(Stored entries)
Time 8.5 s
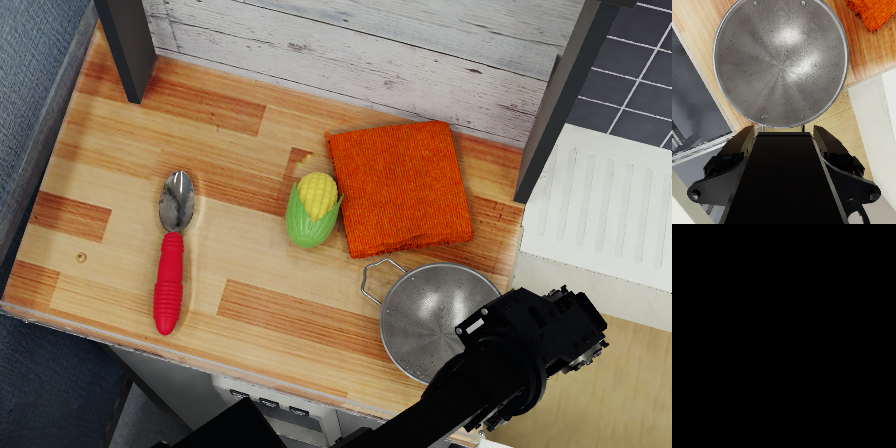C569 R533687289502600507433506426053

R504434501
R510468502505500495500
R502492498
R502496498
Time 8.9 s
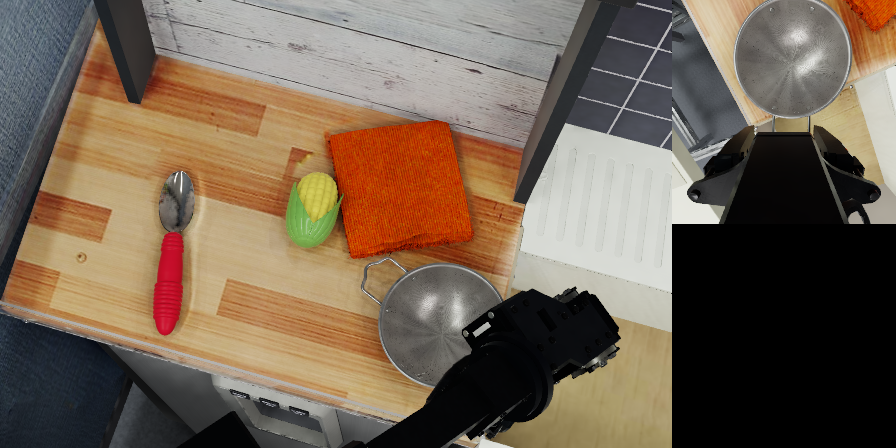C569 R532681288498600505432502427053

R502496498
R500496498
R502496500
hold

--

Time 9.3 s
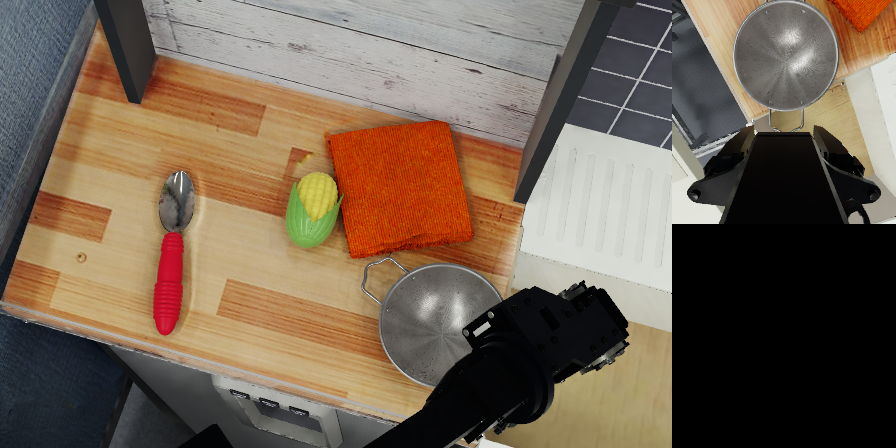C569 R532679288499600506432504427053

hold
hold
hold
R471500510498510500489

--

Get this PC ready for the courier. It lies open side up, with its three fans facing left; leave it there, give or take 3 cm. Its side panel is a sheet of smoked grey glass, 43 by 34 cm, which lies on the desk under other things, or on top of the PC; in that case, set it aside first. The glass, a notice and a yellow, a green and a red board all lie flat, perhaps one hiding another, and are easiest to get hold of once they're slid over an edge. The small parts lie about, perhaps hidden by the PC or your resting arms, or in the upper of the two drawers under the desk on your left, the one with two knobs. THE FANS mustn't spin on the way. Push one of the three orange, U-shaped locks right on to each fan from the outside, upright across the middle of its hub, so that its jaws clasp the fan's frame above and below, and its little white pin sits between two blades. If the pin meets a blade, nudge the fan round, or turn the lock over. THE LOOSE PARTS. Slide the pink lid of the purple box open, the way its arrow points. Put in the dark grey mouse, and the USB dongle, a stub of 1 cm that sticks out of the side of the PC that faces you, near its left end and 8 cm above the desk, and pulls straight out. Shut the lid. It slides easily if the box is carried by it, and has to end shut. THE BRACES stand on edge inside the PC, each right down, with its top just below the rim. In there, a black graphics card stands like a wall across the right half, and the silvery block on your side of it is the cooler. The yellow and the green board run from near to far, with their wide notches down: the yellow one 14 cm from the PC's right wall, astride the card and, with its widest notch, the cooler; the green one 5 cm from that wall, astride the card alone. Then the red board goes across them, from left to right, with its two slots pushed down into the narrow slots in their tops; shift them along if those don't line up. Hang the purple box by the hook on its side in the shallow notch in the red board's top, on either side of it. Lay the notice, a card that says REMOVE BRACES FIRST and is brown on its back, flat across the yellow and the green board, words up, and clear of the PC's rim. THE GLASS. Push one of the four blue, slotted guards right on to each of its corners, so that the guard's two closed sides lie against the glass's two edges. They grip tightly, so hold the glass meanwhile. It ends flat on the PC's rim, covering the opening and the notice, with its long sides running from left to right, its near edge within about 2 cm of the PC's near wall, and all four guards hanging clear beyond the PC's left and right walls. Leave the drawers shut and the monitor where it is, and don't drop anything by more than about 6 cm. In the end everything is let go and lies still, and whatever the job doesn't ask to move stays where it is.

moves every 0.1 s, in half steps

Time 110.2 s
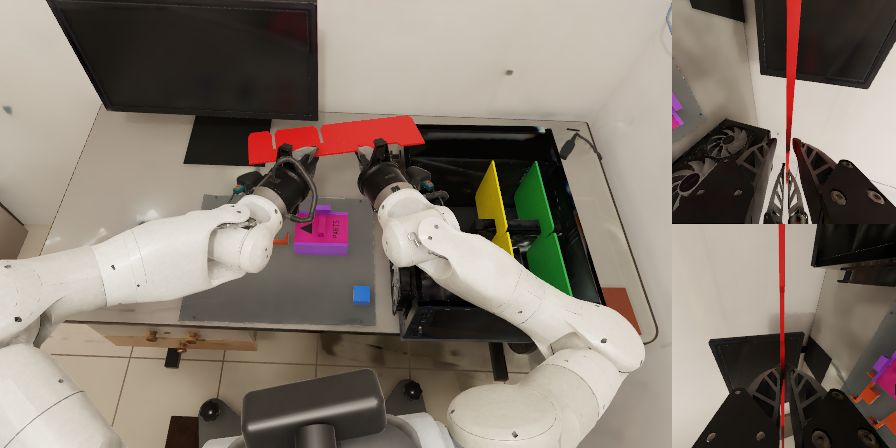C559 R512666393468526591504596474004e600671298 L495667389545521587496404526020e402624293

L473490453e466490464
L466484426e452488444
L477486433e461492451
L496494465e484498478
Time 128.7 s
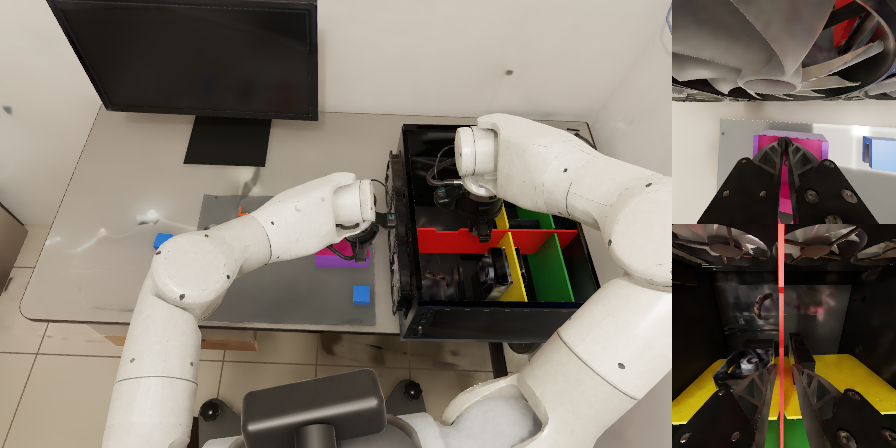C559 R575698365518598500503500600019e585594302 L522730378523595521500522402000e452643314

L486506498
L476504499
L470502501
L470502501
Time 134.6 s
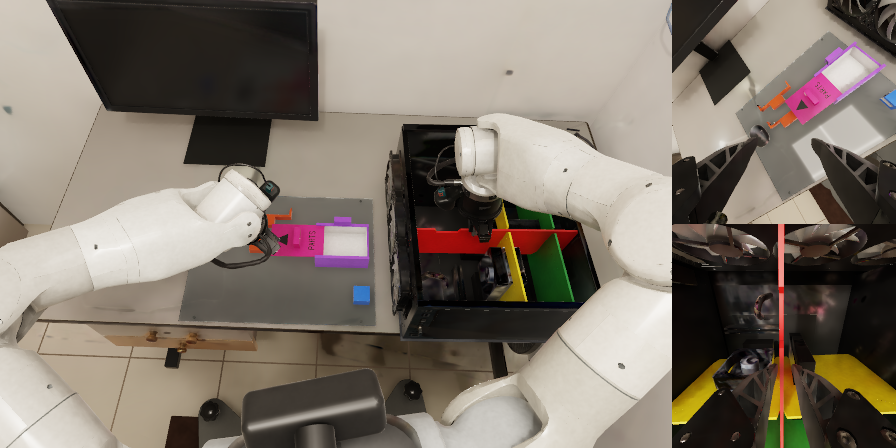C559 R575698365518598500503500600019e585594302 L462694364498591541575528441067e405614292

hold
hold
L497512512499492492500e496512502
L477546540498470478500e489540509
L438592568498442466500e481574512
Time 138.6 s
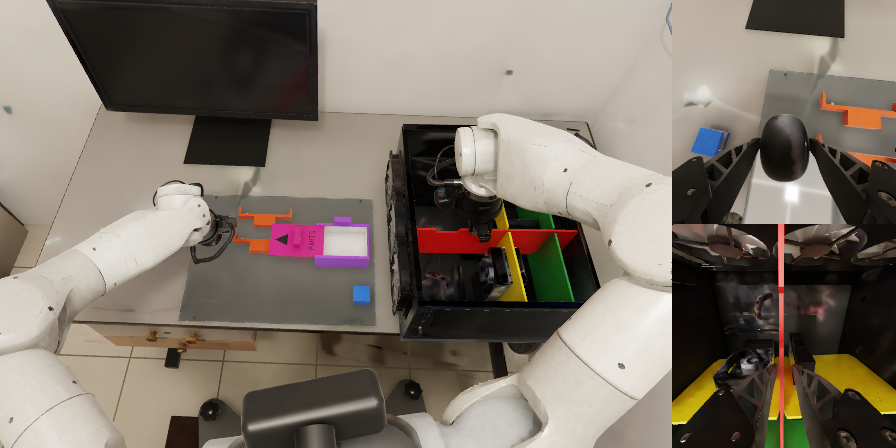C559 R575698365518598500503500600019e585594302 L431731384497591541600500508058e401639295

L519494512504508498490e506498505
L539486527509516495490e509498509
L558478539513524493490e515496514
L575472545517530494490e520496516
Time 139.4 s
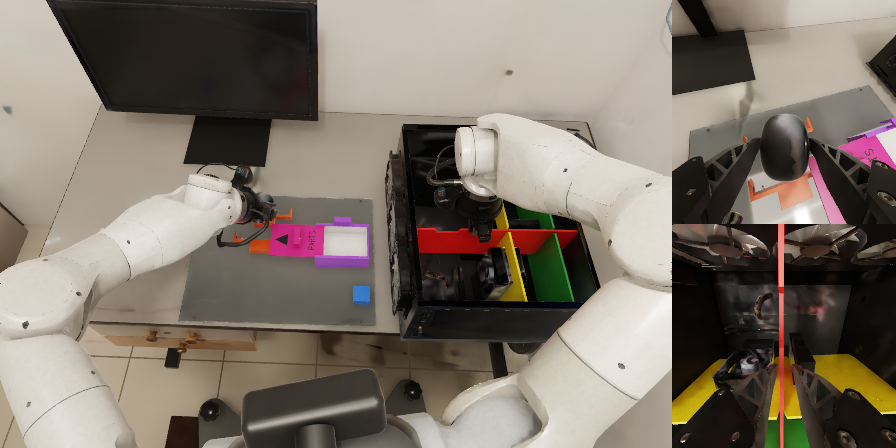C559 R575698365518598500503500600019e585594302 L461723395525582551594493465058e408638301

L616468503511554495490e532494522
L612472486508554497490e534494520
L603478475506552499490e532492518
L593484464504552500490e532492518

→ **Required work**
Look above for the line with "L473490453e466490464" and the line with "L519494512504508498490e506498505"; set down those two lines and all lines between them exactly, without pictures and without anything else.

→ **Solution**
L473490453e466490464
L466484426e452488444
L477486433e461492451
L496494465e484498478
Time 128.7 s
C559 R575698365518598500503500600019e585594302 L522730378523595521500522402000e452643314

L486506498
L476504499
L470502501
L470502501
Time 134.6 s
C559 R575698365518598500503500600019e585594302 L462694364498591541575528441067e405614292

hold
hold
L497512512499492492500e496512502
L477546540498470478500e489540509
L438592568498442466500e481574512
Time 138.6 s
C559 R575698365518598500503500600019e585594302 L431731384497591541600500508058e401639295

L519494512504508498490e506498505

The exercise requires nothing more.